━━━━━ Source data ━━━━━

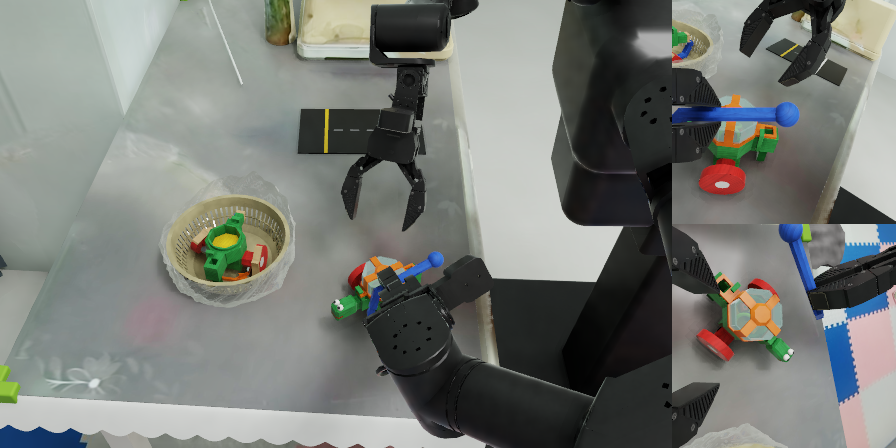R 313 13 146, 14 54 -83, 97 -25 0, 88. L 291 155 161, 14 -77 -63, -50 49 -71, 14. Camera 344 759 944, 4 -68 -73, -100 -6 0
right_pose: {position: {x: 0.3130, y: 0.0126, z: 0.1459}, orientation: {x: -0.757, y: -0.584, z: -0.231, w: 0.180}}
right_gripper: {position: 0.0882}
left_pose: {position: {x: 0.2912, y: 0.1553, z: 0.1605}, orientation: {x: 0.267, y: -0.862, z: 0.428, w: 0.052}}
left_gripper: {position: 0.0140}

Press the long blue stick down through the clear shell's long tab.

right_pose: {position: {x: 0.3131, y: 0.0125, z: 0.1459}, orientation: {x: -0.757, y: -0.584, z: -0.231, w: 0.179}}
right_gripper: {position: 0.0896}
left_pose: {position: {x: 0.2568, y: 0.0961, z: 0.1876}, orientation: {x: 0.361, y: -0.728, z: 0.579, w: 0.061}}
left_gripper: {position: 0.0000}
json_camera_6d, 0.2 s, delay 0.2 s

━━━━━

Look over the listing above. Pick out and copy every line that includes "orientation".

right_pose: {position: {x: 0.3130, y: 0.0126, z: 0.1459}, orientation: {x: -0.757, y: -0.584, z: -0.231, w: 0.180}}
left_pose: {position: {x: 0.2912, y: 0.1553, z: 0.1605}, orientation: {x: 0.267, y: -0.862, z: 0.428, w: 0.052}}
right_pose: {position: {x: 0.3131, y: 0.0125, z: 0.1459}, orientation: {x: -0.757, y: -0.584, z: -0.231, w: 0.179}}
left_pose: {position: {x: 0.2568, y: 0.0961, z: 0.1876}, orientation: {x: 0.361, y: -0.728, z: 0.579, w: 0.061}}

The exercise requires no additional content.